Today is my second day on the Prozac.  Yesterday, I was really sleepy, but I don't know if it was because of that or one of the meds prescribed for my ears.  Being sleepy did not stop me from going to see The Hunger Games.  It was pretty good.  I didn't think it was the best movie I'd seen, but it was good.  I felt like they had to squeeze it into such a short movie that they included all the important events, but the feelings just couldn't be portrayed like they were in the book. 

I had already listened to The Hunger Games on audiobook borrowed from the library.  I put my name down for Catching Fire and Mockingjay when I was done listening to the first one.  I didn't want to get them if the first one stunk or had an ending that really disappointed me.  Mockingjay came in within a couple of weeks, but I was number 80 in the queue for Catching Fire and the library system has 15 copies.  Earlier this week, (2 months later) I was #10 and I got a notice today that it is being held for me!!!  I can't wait to go tomorrow at lunch and pick it up!

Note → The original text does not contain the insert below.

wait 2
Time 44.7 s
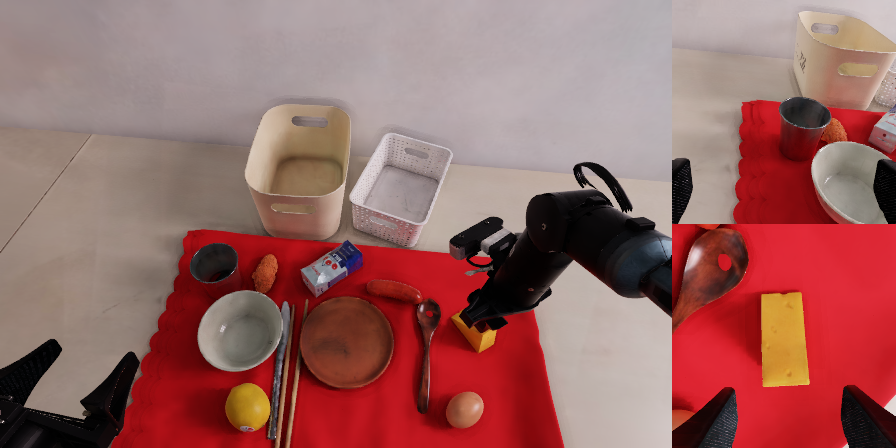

Besides that I have been sewing and crocheting.  A lot of my friends are having babies, so I mostly have been making baby gifts - crocheted and sewn stuffed animals, burp cloths, and tag blankies.  I have also been crocheting to give to the Atlanta Pregnancy Resource Center.  I've crocheted a blanket and some booties and hats.  I am not very fast.  I am crocheting some little "tawashis" for my dad's wife, which are like these little wash cloths you can use as dishcloths or to wash your face.  They are fast to make.  I have the stuff to make one of those grocery bag holders from a pattern I found on Pinterest.  I am addicted to Pinterest.

So, I am hopefully going to post more often than every three months now.  I hope you will read and leave comments.  I have a lot more to say, but I figure I have said enough for now.